Summary
Norfolk Southern Corporation (NSC) filed an 8-K on January 25, 2019, to report an amendment to its corporate bylaws. The primary change concerns the advance notice provisions for submitting matters that are not intended to be included in the company's proxy statement. This amendment, effective February 10, 2019, adjusts the timeline for shareholders to submit such proposals. Specifically, the deadline for submitting matters not intended for inclusion in the proxy statement has been extended from 90 days prior to the previous year's annual meeting anniversary to 120 days prior to the mailing date of the previous year's proxy statement. This aligns it with the deadline for proposals intended for inclusion. The amendment also clarifies procedures for years where an annual meeting was not held or had a significantly different timing.
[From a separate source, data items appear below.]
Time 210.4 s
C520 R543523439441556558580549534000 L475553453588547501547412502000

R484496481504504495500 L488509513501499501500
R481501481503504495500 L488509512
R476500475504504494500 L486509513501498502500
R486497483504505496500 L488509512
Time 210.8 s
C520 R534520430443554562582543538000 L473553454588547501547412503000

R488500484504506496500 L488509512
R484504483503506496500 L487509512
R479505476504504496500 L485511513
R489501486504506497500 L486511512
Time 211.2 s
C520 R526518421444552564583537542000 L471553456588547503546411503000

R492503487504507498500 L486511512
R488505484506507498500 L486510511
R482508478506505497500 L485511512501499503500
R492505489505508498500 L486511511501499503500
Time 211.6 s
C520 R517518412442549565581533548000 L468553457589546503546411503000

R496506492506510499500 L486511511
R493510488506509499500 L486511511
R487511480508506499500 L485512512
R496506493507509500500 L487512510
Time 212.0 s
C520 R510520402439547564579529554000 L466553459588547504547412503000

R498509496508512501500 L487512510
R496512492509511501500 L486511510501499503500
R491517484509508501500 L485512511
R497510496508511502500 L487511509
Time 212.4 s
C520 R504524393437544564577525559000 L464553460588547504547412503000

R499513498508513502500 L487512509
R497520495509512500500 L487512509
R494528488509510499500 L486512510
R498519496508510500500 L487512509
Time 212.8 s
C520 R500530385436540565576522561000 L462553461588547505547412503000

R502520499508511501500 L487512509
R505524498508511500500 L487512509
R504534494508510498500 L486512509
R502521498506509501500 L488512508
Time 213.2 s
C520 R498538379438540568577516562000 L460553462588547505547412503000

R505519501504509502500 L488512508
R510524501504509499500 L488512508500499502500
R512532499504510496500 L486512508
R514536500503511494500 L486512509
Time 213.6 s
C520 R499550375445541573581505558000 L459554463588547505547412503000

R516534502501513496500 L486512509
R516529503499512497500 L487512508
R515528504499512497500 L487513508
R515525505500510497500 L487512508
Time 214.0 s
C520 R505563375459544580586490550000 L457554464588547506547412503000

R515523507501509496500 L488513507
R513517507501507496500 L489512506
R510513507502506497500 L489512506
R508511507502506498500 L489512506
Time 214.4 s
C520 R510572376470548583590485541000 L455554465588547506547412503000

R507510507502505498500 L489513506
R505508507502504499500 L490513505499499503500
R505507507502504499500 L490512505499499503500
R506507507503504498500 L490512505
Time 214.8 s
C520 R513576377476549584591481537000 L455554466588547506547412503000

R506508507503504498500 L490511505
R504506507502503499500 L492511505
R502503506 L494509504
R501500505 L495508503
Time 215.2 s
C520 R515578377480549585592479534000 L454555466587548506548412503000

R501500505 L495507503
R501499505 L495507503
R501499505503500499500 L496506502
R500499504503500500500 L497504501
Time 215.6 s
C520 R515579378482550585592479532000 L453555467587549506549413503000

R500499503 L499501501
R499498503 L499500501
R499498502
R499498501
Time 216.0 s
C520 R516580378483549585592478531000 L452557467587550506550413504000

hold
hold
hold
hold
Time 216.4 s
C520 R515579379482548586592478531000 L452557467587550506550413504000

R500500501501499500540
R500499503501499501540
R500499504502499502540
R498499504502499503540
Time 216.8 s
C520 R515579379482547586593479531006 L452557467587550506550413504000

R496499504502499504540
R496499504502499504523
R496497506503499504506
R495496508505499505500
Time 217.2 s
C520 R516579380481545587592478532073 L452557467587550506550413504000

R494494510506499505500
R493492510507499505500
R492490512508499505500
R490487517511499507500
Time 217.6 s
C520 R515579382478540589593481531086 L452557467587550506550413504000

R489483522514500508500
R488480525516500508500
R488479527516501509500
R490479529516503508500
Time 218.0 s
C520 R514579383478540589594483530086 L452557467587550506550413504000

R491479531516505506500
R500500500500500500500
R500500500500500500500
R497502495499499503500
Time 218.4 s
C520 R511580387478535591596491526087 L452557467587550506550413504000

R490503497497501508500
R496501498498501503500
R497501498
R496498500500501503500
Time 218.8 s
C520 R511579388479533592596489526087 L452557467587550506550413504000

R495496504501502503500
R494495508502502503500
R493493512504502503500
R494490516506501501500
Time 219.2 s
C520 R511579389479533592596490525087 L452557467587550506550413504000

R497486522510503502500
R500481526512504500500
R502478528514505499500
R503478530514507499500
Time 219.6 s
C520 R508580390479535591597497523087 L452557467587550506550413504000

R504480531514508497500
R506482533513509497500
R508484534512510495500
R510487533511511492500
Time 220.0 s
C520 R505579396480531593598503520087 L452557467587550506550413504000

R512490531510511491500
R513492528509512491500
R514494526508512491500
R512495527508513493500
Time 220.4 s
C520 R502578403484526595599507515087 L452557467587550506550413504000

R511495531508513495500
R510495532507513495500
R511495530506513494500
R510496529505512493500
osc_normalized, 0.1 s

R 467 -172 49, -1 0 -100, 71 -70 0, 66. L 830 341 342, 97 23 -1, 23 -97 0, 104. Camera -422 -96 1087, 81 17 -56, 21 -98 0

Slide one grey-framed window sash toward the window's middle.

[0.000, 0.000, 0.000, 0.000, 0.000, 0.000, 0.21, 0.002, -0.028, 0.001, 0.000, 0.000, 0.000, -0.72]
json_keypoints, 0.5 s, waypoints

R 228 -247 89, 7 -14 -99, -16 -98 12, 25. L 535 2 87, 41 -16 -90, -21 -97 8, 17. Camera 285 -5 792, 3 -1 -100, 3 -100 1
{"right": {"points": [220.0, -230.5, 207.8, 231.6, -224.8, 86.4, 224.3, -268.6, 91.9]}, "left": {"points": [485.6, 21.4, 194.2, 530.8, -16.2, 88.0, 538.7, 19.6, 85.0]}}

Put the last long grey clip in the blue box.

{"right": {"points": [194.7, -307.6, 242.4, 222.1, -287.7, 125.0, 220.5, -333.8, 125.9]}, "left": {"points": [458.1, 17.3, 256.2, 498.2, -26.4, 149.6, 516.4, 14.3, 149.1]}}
Investors should note this change primarily impacts the procedural timeline for shareholder proposals and does not reflect changes in financial performance or operational strategy.
Key Highlights
- 1Norfolk Southern Corporation amended its corporate bylaws, effective February 10, 2019.
- 2The amendment revises the advance notice provisions for shareholder proposals not intended for inclusion in the proxy statement.
- 3The submission deadline for such proposals has been extended from 90 days to 120 days prior to the anniversary of the previous year's proxy mailing date.
- 4This new 120-day deadline aligns with the submission deadline for proposals intended for inclusion in the proxy statement.
- 5The amendments also address scenarios where no annual meeting was held in the prior year or the meeting date varied significantly.
- 6The full text of the amended bylaws is filed as an exhibit to this report.
- 7This filing does not disclose any new financial results or material business developments.